La société Deinove met au point un biocarburant grâce à une bactérie aux propriétés idéales pour les industriels.

La société Deinove met au point un biocarburant grâce à une bactérie aux propriétés idéales pour les industriels. - -

La société, qui met au point un biocarburant économique conçu grâce à une bactérie vieille de milliards d'années, va toucher 6 millions d'euros de l'Etat au titre des investissements d'avenir.

Et si la clé de l'indépendance énergétique se trouvait dans une bactérie vieille de 4 milliards d'années? C'est le pari que fait Deinove, une société française spécialisée dans les technologies vertes, dont le nouveau directeur général, Emmanuel Petiot, était sur BFM Business ce mercredi 13 novembre (vidéo ci-dessous).
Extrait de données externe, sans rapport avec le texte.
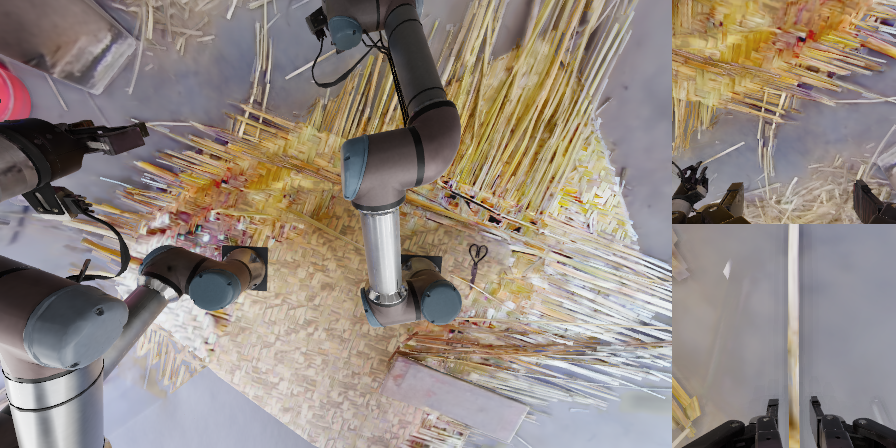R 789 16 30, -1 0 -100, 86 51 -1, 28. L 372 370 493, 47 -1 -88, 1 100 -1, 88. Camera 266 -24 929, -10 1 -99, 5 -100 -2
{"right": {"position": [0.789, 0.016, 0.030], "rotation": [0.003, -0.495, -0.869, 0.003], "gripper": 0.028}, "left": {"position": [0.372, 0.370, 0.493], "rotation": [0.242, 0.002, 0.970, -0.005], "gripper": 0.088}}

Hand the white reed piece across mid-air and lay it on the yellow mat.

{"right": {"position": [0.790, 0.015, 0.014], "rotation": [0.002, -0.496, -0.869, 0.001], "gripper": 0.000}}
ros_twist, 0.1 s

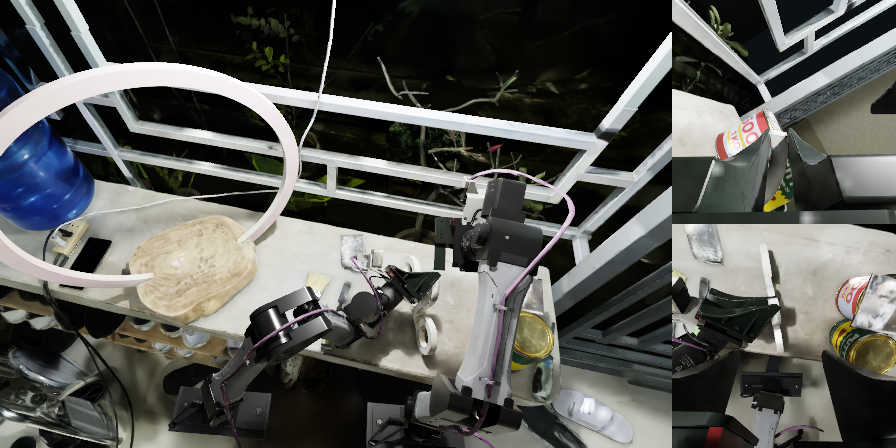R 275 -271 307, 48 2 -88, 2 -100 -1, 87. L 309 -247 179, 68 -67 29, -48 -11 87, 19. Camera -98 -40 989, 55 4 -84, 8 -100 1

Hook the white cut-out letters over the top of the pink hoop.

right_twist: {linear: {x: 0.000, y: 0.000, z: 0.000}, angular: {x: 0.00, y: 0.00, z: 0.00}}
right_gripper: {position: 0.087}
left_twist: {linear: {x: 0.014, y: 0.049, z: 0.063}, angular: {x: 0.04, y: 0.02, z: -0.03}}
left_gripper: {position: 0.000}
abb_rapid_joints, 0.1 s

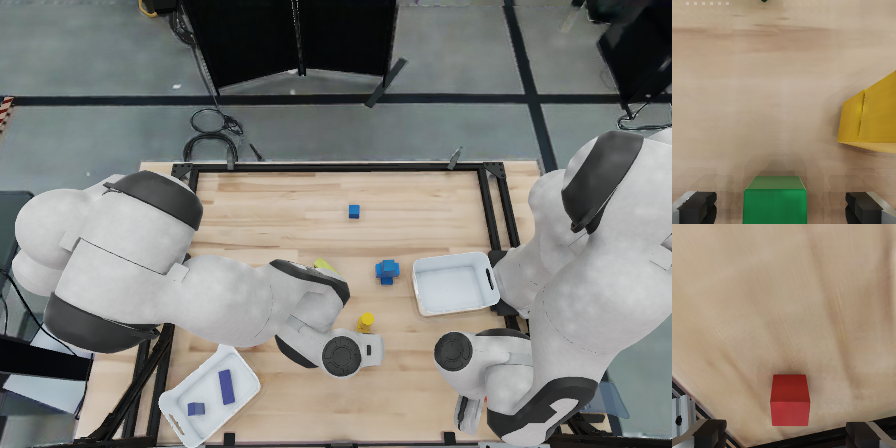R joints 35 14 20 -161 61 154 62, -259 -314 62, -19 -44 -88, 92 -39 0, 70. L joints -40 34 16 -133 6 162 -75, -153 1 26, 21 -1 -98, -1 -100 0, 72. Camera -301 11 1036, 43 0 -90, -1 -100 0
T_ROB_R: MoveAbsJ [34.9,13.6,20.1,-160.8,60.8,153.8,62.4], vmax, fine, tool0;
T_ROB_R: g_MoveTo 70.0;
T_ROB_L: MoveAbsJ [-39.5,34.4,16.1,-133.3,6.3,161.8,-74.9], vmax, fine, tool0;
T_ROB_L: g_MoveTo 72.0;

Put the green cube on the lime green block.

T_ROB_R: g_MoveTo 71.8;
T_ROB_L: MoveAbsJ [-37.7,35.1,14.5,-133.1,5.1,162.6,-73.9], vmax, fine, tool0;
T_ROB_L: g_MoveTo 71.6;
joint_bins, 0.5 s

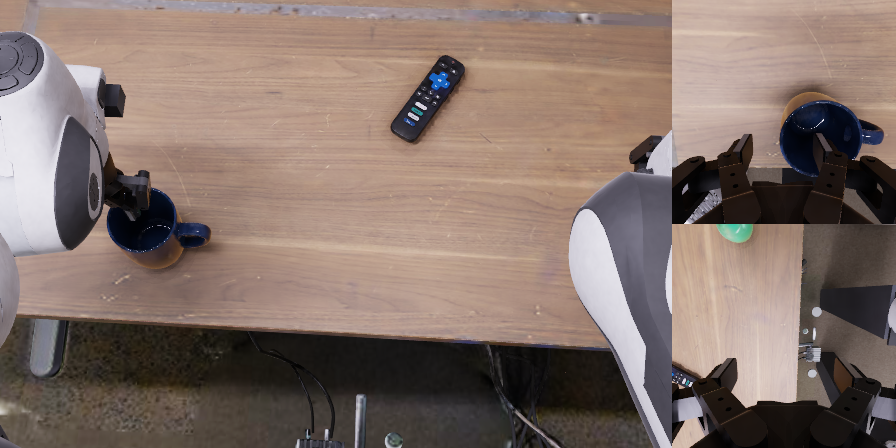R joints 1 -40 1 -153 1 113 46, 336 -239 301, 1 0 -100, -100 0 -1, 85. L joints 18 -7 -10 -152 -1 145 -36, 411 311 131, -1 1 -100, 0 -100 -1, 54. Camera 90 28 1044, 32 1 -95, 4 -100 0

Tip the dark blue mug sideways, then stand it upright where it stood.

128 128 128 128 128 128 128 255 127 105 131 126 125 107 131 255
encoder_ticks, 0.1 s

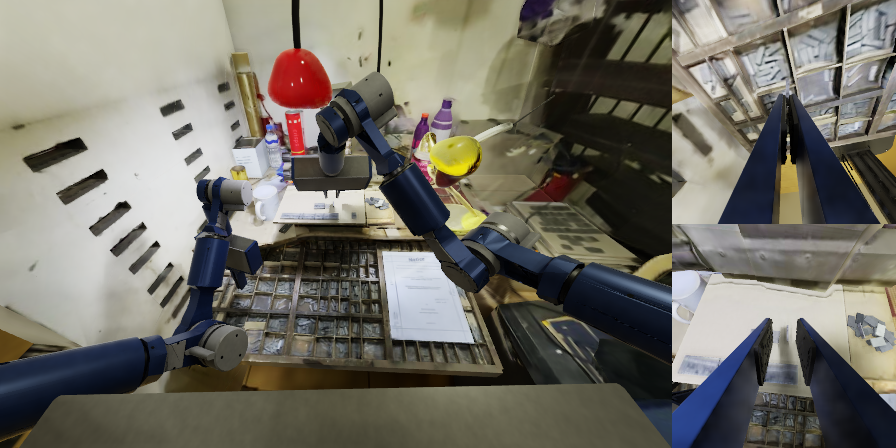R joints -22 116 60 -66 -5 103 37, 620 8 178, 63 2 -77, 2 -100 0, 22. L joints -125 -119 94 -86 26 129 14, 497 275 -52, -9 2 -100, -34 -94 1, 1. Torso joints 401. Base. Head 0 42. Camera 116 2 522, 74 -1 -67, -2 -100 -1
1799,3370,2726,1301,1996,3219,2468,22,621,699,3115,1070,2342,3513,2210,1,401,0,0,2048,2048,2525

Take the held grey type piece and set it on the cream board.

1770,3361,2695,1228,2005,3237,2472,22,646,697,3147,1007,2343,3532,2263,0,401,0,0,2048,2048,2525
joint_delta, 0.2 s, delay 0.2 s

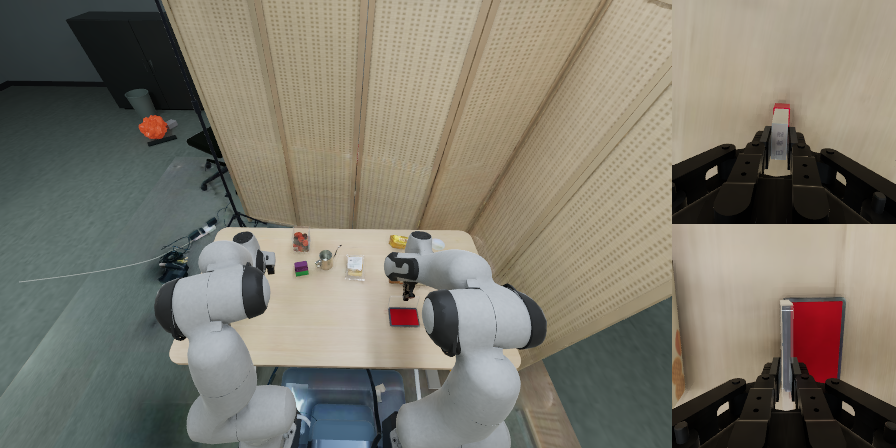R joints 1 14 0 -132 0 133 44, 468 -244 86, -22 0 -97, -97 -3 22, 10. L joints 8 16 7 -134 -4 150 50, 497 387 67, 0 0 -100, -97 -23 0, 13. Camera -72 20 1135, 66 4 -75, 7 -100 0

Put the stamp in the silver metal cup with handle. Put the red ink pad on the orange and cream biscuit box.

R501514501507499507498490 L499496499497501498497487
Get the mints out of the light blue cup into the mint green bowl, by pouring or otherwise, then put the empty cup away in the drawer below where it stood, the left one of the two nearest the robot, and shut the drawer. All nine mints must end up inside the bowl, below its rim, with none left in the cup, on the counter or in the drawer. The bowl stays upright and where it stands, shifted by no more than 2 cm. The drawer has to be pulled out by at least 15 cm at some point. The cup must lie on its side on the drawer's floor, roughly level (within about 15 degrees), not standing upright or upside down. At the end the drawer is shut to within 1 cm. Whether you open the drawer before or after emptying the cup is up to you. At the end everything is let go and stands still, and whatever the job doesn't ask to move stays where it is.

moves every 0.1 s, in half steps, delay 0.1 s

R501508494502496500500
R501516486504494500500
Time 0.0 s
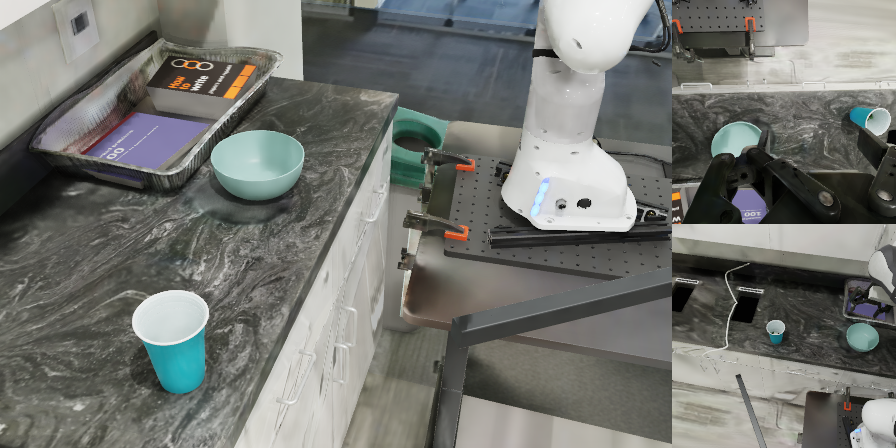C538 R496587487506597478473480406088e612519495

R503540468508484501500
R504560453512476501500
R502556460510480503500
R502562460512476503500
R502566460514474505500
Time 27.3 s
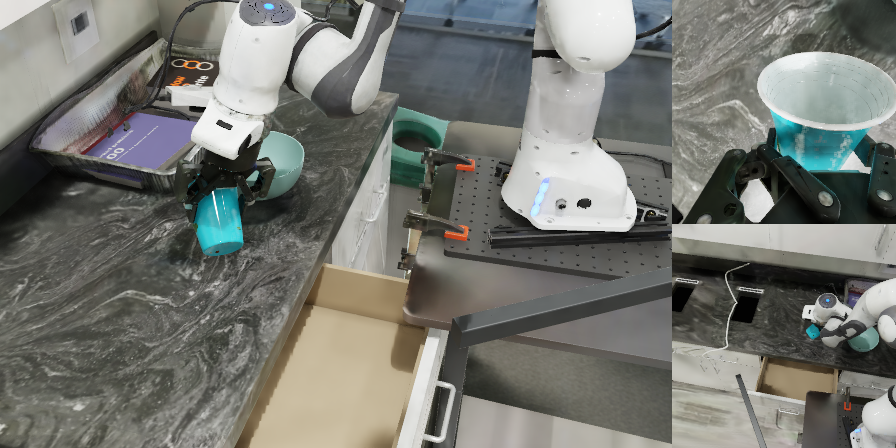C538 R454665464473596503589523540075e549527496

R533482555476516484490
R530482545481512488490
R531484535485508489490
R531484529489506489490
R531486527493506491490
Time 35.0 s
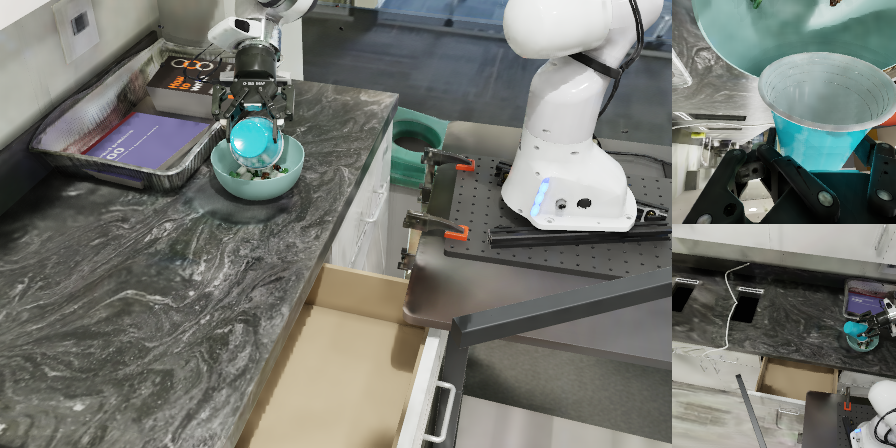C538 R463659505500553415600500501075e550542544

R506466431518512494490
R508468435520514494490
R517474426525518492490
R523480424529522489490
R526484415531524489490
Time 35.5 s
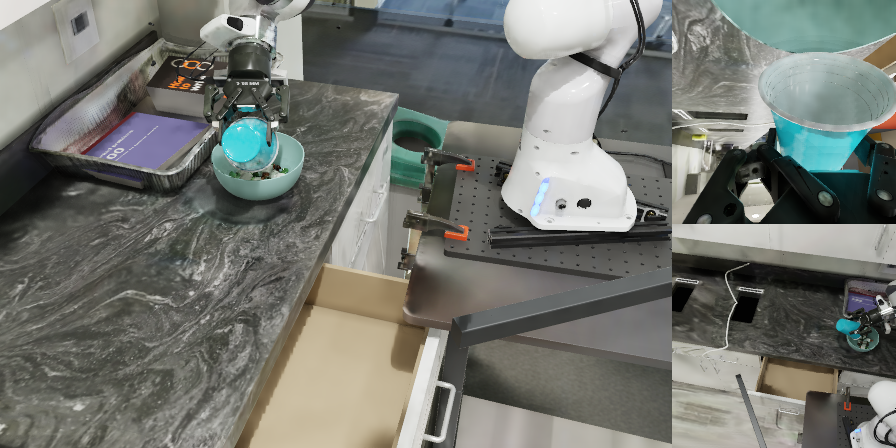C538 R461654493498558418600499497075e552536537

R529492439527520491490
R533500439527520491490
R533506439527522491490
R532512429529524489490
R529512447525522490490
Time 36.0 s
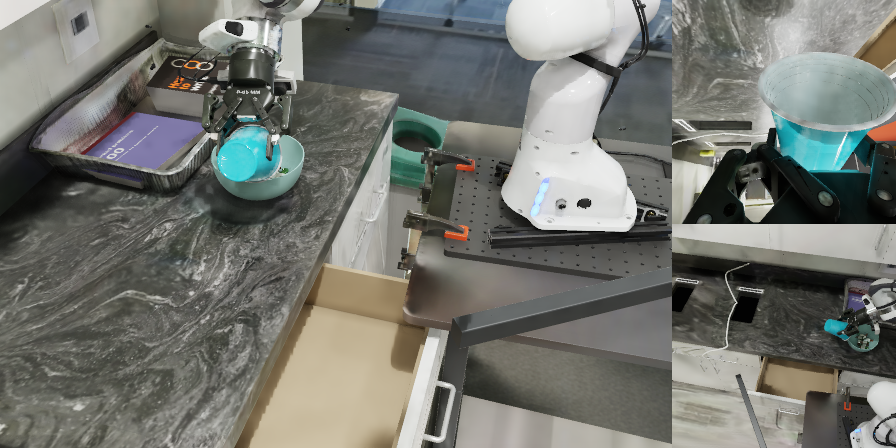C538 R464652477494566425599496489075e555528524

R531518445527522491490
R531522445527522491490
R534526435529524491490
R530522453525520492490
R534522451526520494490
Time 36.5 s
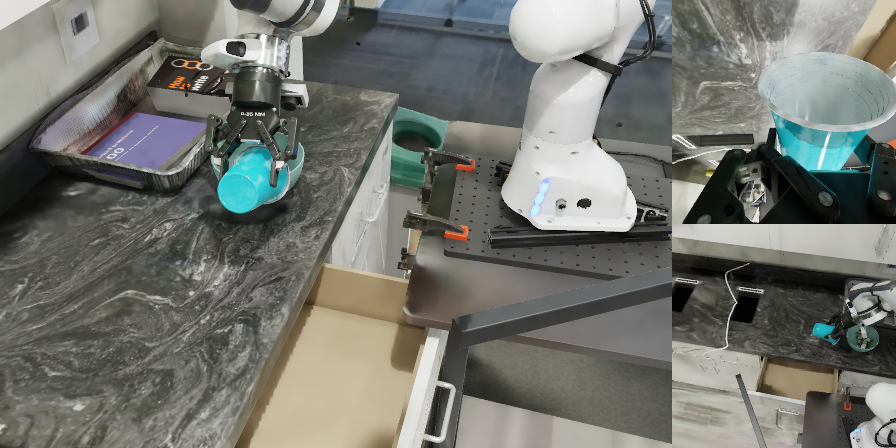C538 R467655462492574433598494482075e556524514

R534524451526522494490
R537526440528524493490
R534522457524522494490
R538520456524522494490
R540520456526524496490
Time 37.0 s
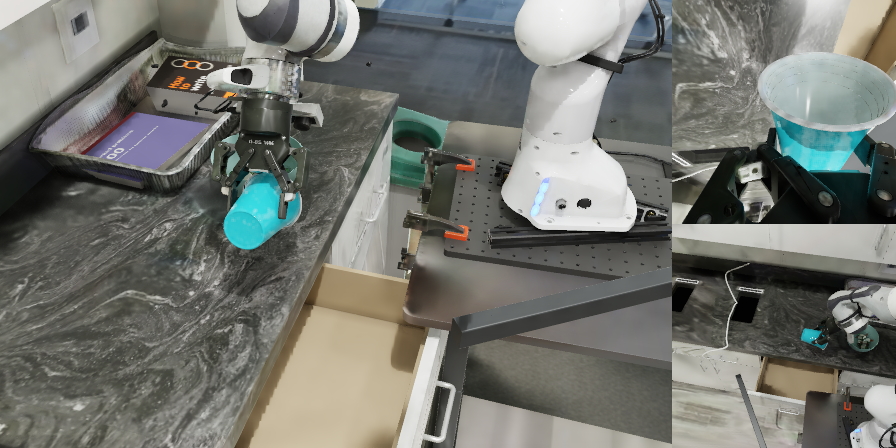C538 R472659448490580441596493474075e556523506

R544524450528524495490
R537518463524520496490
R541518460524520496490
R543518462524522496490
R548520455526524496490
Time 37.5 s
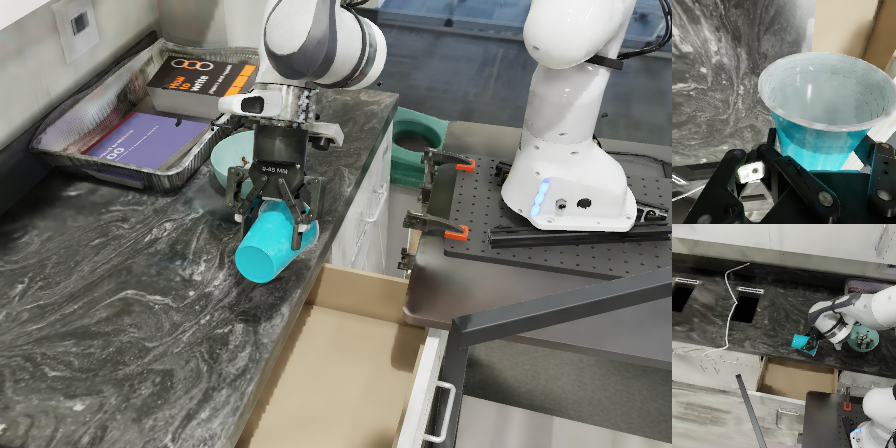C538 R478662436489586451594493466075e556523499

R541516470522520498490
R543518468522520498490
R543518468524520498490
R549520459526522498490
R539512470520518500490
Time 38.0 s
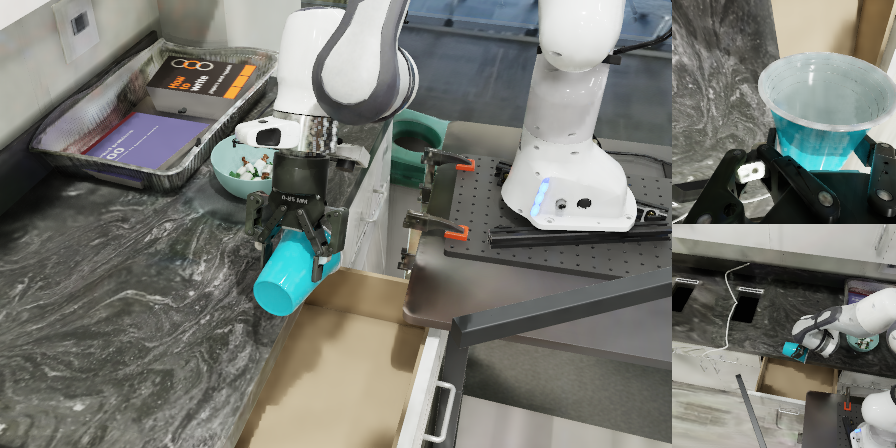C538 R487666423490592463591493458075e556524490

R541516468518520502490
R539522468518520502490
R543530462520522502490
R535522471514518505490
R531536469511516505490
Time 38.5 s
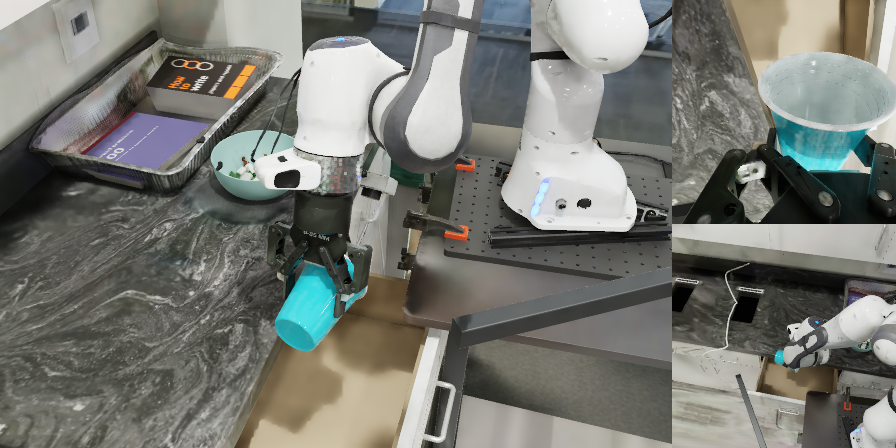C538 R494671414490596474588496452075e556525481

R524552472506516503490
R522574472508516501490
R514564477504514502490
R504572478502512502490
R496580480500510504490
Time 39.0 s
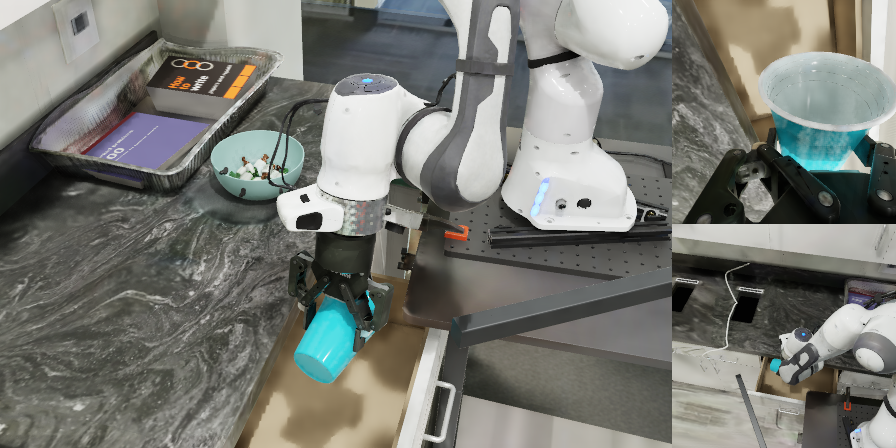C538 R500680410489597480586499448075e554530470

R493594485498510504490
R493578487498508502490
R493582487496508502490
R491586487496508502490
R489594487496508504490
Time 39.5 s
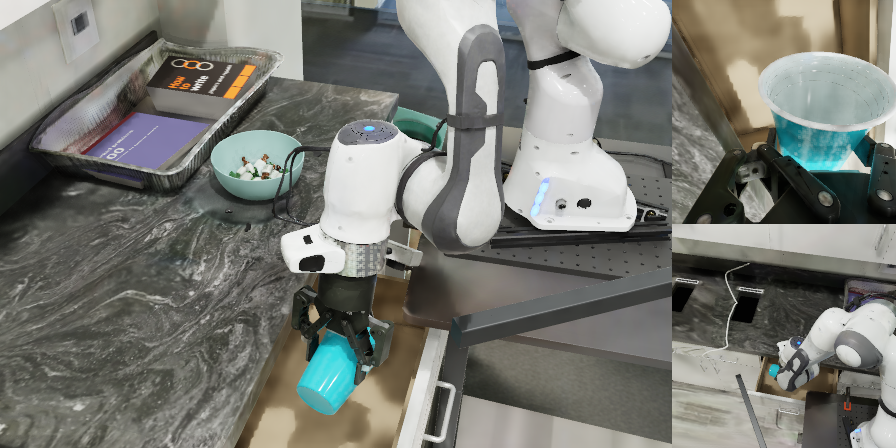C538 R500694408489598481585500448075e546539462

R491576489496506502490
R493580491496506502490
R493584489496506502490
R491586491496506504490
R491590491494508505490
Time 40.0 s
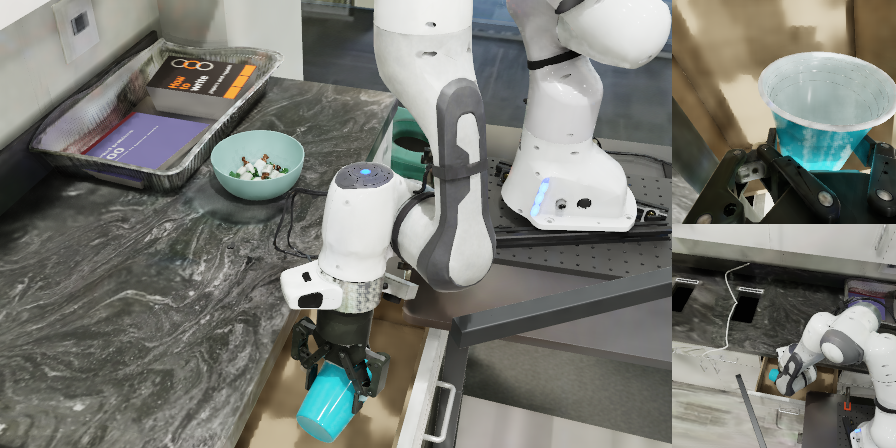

La société vient d'obtenir 6 millions d'euros de financement du gouvernement au titre des investissements d'avenir. Le ministre du Redressement productif, Arnaud Montebourg, s'en est félicité ce mercredi 13 novembre.

Le pari de cette "cleantech": produire des biocarburants à moindre coût. Les scientifiques ont trouvé un petit nom à l'organisme utilisé pour y parvenir: "Conan la bactérie".

Le déinocoque est plutôt du genre coriace. Issu du fond des âges, cet organisme a survécu 4 milliards d'années. Températures extrêmes, manipulations chimiques: rien n'altère ses propriétés. Il est même capable de se reconstituer après avoir subi des radiations.

C'est comme cela qu'on l'a découvert, lorsque dans les années 50, un chercheur américain irradie des boîtes de corned beef pour tenter de les stériliser. Rien à faire, la bactérie survit.

Cette quasi-invulnérabilité, c'est un rêve d'industriel, notamment dans les biocarburants. Pour produire du bioéthanol, on utilise normalement de la levure, qui résiste mal à la chaleur.

Le déinocoque, blindé comme un char d'assaut, est un substitut idéal pour produire des biocarburants plus performants et plus respectueux de l'environnement.

Il est par ailleurs vorace. Plus besoin d'utiliser les précieuses productions de blé ou de betteraves, la bactérie digère toutes sortes de déchets agricoles, qu'ils s'agissent de résidus de bois, de feuilles ou de racines.

Dernier avantage, malgré un nom un peu anxiogène, le déinocoque est parfaitement inoffensif. D'ailleurs ses champs d'application s'étendent au-delà du carburant. La société envisage de l'utiliser pour de nouveaux antibiotiques par exemple.